Carys Fennessy pours in one last birdie to capture the New England Junior Amateur title in the girls division. The Rhode Island girls win the team title, edging NH in a tiebreaker. #MassGolf #NEGA
Leaderboard: https://t.co/wIZRqckP1a pic.twitter.com/8NauRxcuIP
— Mass Golf (@PlayMassGolf) August 20, 2024
As for the Rhode Island girls, all three improved their Round 1 scores to deliver a second straight team title to the Ocean State. Olivia Williams, who won the Rhode Island Women’s Amateur and Girls’ Junior Amateur last season, had one of the biggest turnarounds in the tournament.
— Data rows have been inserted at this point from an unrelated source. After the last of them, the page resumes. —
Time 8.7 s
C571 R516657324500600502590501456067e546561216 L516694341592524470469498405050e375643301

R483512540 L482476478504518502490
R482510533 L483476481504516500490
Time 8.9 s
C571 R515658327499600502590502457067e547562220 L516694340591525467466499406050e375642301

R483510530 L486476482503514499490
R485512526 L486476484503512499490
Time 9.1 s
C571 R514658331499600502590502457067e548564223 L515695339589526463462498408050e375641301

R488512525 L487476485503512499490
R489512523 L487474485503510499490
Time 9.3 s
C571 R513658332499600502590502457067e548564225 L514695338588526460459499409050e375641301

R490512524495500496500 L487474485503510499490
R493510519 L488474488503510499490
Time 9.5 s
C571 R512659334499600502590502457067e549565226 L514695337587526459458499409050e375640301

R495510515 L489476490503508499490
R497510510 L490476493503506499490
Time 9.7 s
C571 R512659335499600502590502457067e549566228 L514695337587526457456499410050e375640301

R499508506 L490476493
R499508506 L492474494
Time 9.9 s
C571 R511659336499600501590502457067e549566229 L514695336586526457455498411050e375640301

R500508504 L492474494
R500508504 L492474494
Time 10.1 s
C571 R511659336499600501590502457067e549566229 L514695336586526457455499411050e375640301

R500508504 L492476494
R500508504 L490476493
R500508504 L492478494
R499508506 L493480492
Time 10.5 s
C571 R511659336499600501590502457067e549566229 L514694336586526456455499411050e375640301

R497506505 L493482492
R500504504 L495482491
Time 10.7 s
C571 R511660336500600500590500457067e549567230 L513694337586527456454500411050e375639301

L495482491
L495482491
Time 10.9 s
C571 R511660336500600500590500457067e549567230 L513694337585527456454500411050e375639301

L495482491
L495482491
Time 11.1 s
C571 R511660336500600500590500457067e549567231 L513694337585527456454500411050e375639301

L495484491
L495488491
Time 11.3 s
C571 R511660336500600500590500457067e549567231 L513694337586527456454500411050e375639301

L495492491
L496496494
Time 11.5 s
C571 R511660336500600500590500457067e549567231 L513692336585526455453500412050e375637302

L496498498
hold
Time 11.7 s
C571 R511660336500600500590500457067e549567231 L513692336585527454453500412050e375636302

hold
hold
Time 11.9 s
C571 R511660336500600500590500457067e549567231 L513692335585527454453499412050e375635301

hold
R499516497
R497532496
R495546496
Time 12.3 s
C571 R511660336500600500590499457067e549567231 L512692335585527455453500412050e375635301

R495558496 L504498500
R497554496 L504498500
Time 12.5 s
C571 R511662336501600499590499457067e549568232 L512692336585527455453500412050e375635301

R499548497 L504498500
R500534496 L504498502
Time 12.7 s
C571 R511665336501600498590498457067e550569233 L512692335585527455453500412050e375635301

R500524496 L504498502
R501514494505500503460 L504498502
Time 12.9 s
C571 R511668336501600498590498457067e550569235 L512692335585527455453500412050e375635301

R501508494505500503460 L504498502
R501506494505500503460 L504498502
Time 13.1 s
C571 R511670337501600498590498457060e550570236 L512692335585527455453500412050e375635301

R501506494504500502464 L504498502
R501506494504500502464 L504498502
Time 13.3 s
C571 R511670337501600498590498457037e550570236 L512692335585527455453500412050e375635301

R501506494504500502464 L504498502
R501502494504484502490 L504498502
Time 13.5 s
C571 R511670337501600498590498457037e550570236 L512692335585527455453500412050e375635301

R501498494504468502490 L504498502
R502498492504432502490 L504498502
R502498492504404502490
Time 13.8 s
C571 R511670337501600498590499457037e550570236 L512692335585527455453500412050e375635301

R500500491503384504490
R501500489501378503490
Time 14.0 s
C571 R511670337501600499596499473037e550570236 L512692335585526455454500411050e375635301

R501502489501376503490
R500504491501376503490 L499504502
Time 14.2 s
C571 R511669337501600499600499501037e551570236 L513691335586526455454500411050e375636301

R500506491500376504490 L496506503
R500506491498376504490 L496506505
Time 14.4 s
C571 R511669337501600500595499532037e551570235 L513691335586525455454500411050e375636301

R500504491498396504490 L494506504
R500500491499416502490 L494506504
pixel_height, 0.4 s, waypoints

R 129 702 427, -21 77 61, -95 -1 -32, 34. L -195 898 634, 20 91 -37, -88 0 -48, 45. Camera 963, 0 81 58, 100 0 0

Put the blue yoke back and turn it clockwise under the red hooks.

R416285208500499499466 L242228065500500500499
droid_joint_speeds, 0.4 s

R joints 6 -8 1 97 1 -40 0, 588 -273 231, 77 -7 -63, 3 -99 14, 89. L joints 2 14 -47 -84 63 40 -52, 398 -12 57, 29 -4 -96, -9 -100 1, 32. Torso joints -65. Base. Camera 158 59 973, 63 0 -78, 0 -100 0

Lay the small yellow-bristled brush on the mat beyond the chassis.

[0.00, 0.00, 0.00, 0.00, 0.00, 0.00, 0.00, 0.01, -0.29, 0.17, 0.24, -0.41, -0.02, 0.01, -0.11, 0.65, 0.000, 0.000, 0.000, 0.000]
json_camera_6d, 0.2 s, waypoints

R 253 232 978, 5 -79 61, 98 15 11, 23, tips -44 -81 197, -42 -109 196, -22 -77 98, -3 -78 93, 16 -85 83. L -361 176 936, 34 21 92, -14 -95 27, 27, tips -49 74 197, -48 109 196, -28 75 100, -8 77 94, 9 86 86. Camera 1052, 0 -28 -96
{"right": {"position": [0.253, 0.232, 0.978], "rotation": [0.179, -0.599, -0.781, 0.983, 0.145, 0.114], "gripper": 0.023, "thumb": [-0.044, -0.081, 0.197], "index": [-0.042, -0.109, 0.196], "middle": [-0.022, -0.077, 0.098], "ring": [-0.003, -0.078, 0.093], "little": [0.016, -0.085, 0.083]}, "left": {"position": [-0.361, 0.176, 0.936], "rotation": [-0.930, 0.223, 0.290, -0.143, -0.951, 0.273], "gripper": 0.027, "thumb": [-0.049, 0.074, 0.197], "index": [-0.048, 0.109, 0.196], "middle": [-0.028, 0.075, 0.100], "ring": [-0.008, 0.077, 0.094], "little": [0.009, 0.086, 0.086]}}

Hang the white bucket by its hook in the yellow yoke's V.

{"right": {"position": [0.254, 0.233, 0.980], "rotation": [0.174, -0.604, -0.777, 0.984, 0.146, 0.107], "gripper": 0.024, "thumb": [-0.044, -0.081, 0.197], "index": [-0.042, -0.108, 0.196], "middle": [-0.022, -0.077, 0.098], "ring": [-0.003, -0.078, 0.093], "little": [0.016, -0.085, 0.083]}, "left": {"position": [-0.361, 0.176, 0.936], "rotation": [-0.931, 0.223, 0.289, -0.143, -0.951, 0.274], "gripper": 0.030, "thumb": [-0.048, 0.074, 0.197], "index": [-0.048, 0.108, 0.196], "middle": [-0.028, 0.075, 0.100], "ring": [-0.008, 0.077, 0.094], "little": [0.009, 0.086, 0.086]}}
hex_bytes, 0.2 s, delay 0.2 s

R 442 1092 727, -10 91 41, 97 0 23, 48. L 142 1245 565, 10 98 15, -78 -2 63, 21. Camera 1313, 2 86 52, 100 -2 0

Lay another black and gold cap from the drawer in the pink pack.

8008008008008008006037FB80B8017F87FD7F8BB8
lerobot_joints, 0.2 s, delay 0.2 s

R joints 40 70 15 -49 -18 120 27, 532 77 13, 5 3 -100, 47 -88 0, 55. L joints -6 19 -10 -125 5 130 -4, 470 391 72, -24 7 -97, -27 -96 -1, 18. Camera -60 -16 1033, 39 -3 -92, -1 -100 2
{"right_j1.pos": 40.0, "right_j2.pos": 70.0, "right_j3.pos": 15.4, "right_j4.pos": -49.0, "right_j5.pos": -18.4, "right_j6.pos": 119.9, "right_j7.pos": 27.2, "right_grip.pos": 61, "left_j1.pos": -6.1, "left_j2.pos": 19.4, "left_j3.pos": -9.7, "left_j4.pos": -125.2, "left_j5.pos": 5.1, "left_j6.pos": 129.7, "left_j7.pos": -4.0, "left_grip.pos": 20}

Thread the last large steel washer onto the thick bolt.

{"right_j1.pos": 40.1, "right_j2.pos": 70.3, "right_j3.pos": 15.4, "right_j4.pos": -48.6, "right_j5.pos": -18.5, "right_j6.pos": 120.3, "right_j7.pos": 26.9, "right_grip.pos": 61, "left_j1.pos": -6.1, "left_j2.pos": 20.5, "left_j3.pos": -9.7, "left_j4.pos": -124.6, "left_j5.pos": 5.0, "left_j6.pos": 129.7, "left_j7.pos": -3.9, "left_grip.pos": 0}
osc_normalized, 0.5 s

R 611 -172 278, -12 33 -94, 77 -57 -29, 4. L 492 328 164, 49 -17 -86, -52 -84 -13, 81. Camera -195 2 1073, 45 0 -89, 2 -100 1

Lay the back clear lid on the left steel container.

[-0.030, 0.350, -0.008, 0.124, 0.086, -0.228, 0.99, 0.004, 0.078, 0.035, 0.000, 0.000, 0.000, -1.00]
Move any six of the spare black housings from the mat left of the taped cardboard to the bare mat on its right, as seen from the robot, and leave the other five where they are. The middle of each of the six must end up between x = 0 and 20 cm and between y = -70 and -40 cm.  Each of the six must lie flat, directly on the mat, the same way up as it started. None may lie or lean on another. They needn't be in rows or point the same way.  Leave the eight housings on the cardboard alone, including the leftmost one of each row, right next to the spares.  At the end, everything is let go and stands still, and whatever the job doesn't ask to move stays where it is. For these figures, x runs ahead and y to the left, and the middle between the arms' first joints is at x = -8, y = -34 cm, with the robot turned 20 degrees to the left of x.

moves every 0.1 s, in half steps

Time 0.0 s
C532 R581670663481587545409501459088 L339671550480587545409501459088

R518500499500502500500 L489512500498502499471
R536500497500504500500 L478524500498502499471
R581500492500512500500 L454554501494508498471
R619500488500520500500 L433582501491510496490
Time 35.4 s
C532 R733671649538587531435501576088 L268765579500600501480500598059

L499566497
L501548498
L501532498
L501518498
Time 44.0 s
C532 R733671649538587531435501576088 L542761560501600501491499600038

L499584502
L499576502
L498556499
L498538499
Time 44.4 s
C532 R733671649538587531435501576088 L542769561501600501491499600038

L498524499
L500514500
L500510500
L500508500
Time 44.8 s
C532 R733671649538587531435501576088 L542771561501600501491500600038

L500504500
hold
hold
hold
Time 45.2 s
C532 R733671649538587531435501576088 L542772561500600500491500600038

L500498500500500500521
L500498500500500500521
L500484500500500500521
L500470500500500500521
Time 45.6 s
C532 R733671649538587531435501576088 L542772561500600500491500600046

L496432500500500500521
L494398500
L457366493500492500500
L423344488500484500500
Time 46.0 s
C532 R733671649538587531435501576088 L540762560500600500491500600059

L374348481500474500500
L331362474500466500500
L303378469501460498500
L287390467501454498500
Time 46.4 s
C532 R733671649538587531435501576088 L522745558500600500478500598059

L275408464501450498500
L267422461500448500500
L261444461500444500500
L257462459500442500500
After a 6-over 79 on Monday, she started Round 2 with a birdie on the 18th, played the front nine at even-par 36, and with a birdie on the par-4 16th helped pull Rhode Island into a tie.
Her teammate Lily Dessel (Barrington, RI), who also played in Fennessy’s group, also closed out the round with a birdie on the 18th to finish with a 77, two strokes better than the day prior. Fittingly, Adriana Eaton (Smithfield, R.I.) followed suit with a birdie in the group behind on the 18th, finishing with a 79 to improve by a stroke the day before and deliver the decisive tie-breaking score.
Team Massachusetts finished one stroke behind New Hampshire and Rhode Island but had one of the best collective finishes as a group. Lillian Guleserian (Westwood, MA) took third overall at 6-over 152, while Mya Murphy (Bourne, MA) and Maddie Smith (Westford, MA) both finished T4 overall, four strokes back of their teammate.
The New England Junior Amateur will be back in Western Massachusetts next year, just an hour north of GreatHorse. In December 2023, the New England Golf Association announced that Crumpin-Fox Club in Bernardston, Massachusetts, will host the New England Junior Amateur Championship for three consecutive years beginning in 2025. It will be the first time the event will be anchored in one location for multiple years.
Crumpin-Fox, which takes its name from the area’s old Crump & Fox Soda Company, features several standout holes that weave through dense forest and lots of elevation change. Roger Rulewich completed the first nine working with Robert Trent Jones in 1977 and returned to complete the entire course in 1990.
The club hosted the 2019 Mass Junior Amateur Championship, plus several qualifying events in recent years, but this will be its first New England Golf Association Championship.